1938 gram full slice.   L6

TKW 104.8 kg. Fall not observed. Found 1954, Colfax County, New Mexico, US.



Steve writes:

Photos

1: Impact Melt Single Lithology Full Slice
2: Impact Melt Single Lithology Full Slice (angled)
3: Vug Enlargements
4: Neophot Photo Collage
5: Impact Melt Dual-Lithology Full Slice
6: Impact Melt Dual-Lithology Full Slice (angled)
7: Impact Melt Vein
8: Vug Metal Rotations

Chico’s story began when a large impact event shocked and melted portions of the L chondrite parent body¹, ejecting a stone that some 500 million years later would be discovered in the northeastern plains of Colfax County in New Mexico.
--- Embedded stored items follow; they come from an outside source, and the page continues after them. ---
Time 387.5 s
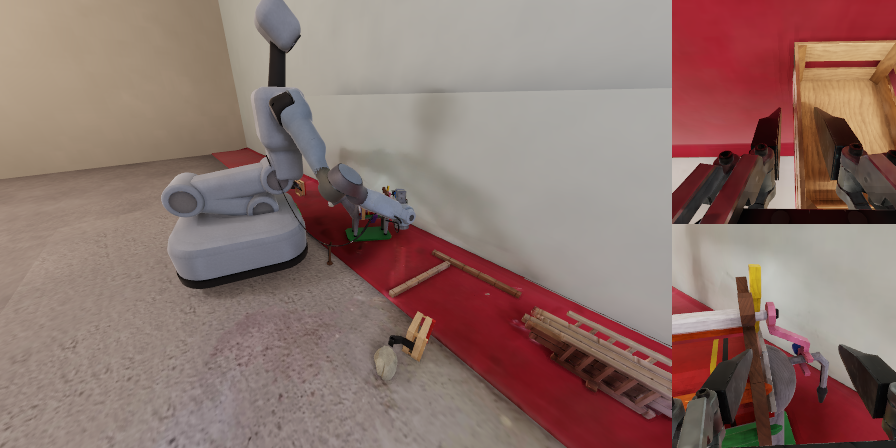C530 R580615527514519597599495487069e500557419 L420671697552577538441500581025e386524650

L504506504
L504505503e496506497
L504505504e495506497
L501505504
In early January of 1954, Charles Langley came across the meteorite almost completely buried in the rocky soil of his ranch (which, because of its proximity to the nearby Chico post office, is how the Chico meteorite was named). Two months later Langley had the 231 pound, 11 x 15 x 16 inch stone excavated and brought to his ranch house where he broke off a piece and sent it off for analysis. Unfortunately the broken piece was actually caliche and consequently completely lacking in nickel-iron; that, combined with Chico’s exposed vesicles and obvious melt that gave it an appearance resembling common volcanic rock, resulted in the meteorite initially being considered terrestrial.
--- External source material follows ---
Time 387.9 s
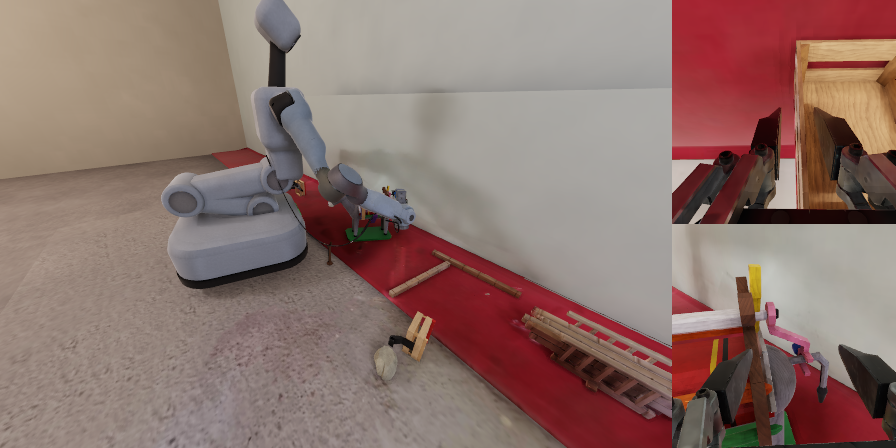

Lincoln LaPaz, the founder of the University of New Mexico’s Institute of Meteoritics, acquired the stone shortly afterwards and recognized it as a meteorite. Initial studies were done at the Institute of Meteoritics, but several years later it was sent to NASA where Chico was halved using an experimental water cannon (see Edwin Thompson’s 8/8/2012 MPOD submission). Then to further sample Chico’s interior, seven blind core holes were drilled at various places partway into one of the halves and nine more partially into the other, leaving two stones that were described as outwardly resembling Swiss cheese. UNM eventually got back both halves and Chico – with some internal areas still exhibiting undisturbed chondrules – was initially classified as an ordinary L6 chondrite; later it was properly recognized as an L6 impact melt breccia, though the Meteoritical Bulletin Database’s classification was never subsequently updated.

Photos 1 and 2 depict a full slice with only the impact melt lithology (the polish is quite glossy, so pictures were taken at two angles to help better show its characteristics). This part of the meteorite contains vugs ranging in size from nearly microscopic to a full two centimeters across. Some are partially or wholly filled with bright sulfide inclusions (they appear falsely copper-colored in Photo 1), others with metal, and still others with both. A few even show apparent accretion veins through them. Other vugs exhibit stalactite-type silicate formations or, in some cases, similarly shaped metal growth. Still others appear to be coated with druze-like features that terrestrially are only formed in the presence of water. Photo 3 provides magnified views of multiple vugs in varying sizes that exhibit several of the aforementioned characteristics. And several years ago Tom Phillips imaged portions of the accreted minerals at 345x using his Zeiss Neophot inverted reflecting microscope. With Tom’s permission, four of his images were used to create the collage of Photo 4 (Tom took these with cross-polarized light to control glare without significantly altering the natural colors).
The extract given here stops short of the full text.